Old system: County did not provide attorneys for families.

New system: Attorneys are provided by the Department of Public Defense, if wanted.

Old system: Involved officer could voluntarily testify or be subpoenaed to testify (officer maintains Fifth Amendment right against self-incrimination).

New system: Lead investigator of incident will testify, and chief law enforcement officer (or designee) will answer questions about training and policy. Involved officer can voluntarily testify, but not be subpoenaed. However, if the subpoenaed officer does not testify, may not be represented by legal counsel.

Revised June 15 order: Involved officer may voluntarily testify or be subpoenaed to testify (officer maintains Fifth Amendment right against self-incrimination), and officer may be represented by counsel throughout the proceeding regardless of whether they actually testify.

Constantine said the creation and issuance of the 2018 Executive Order was supported by:

Andre Taylor, founder of Not This Time, a community organization focused on reducing fatal police shootings, changing the laws that govern the use of force and rebuilding trust between our communities and the police who are sworn to protect and serve us. His brother Che Taylor was fatally shot by Seattle Police in 2016

Fae Brooks, co-chair of the King County Inquest Process and Review Committee and retired chief of the criminal investigations division of the King County Sheriffs Office

James Schrimpsher, Lodge 27 President of the Washington Fraternal Order of Police

Diane Narasaki, executive director, Asian Counseling and Referral Services

Almost immediately, several cities including the city of Seattle, King County Sheriff, and individual Seattle police officers filed lawsuits challenging various aspects of the inquest process, Constantine said. Three families of the deceased also filed litigation.

The Obet, Lyle and Butts families lawsuits include several items, such as making inquests include potential criminal charges against officers, and giving attorneys the ability to subpoena officers.

The litigation by the cities of Seattle, Kent, Auburn, Federal Way and King County Sheriffs challenge almost every aspect of the inquest system, including: police policies and training should not be part of inquests, disciplinary history of officers should not be allowed, expert testimony should be limited, and inquests should not be presided over by administrators (retired judges). The King County Sheriff contends that the King County Charter exempts it from inquests.

The city of Kent is utilizing the proper legal channels in order to have an impartial court of law settle a significant dispute regarding the interpretation of law, City communications manager Bailey Stober said in a statement. It is clear to us that the county executive is politicizing and attempting to bully South County cities into dropping a suit which highlights significant legal shortcoming of his new inquest process. The process was so out of line that the city of Seattle first filed the lawsuit and was joined by the King County Sheriff, the executives own county law enforcement agency.
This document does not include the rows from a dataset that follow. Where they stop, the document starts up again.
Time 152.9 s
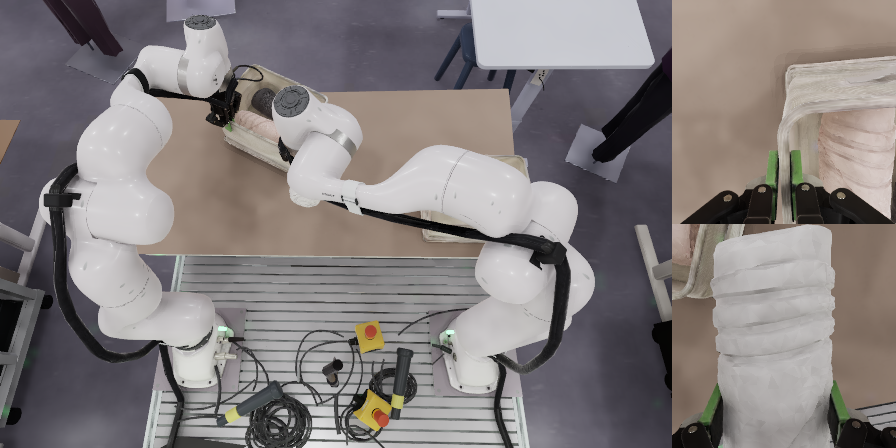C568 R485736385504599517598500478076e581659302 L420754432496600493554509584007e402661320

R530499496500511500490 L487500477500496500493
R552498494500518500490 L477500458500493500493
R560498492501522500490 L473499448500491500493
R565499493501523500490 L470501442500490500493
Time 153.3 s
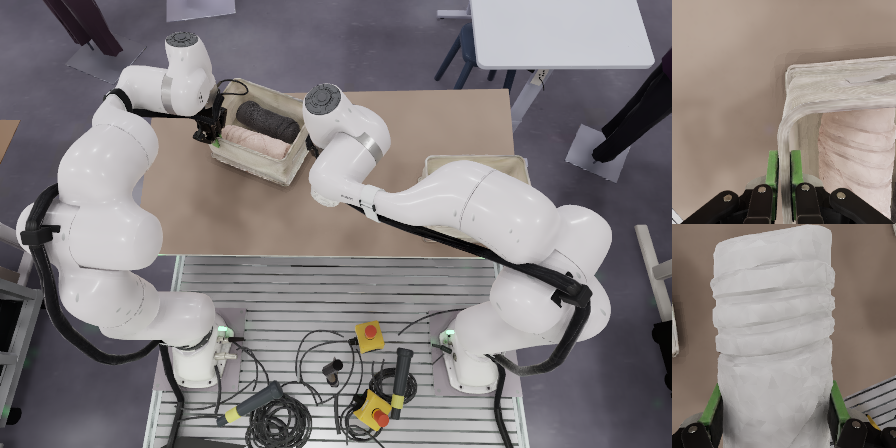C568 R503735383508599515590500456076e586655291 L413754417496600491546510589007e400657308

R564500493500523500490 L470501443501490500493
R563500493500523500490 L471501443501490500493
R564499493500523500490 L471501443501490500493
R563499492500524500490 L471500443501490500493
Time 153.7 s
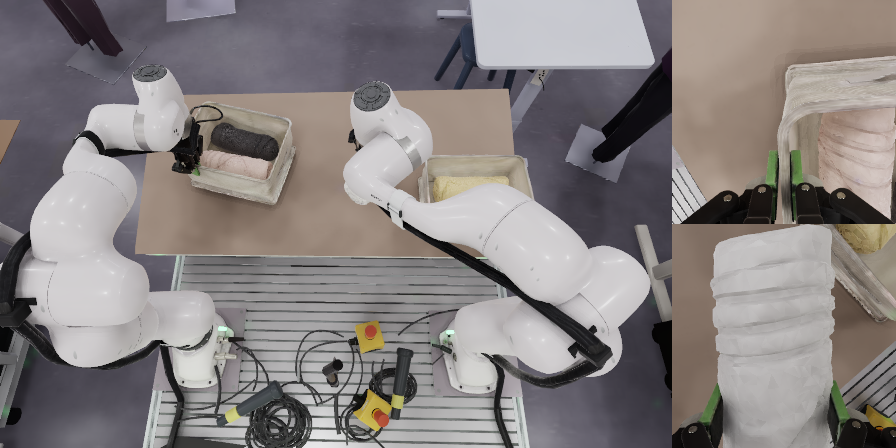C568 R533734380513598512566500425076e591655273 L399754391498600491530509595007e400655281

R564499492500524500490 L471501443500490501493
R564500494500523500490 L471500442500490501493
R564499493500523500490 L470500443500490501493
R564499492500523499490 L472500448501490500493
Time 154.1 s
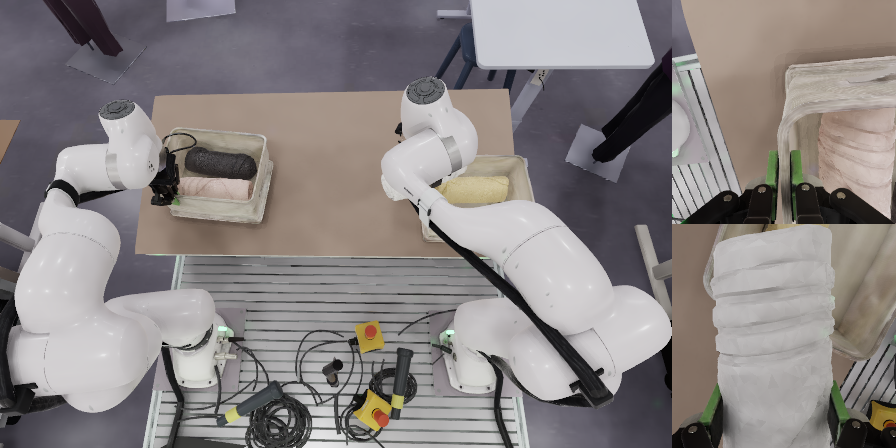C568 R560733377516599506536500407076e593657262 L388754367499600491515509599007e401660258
On June 9, the Seattle City Attorney Pete Holmes announced his intent to withdraw the city of Seattle from legal challenges to the inquest process.

Seeking to find compromise, Constantine this week issued a revised Executive Order to allow involved officers to be subpoenaed to testify, and to allow the officer to have an attorney present during the inquest.

King County will defer to the courts on whether inquests, after 50 years of case law stating otherwise, should now consider criminal culpability as part of the process.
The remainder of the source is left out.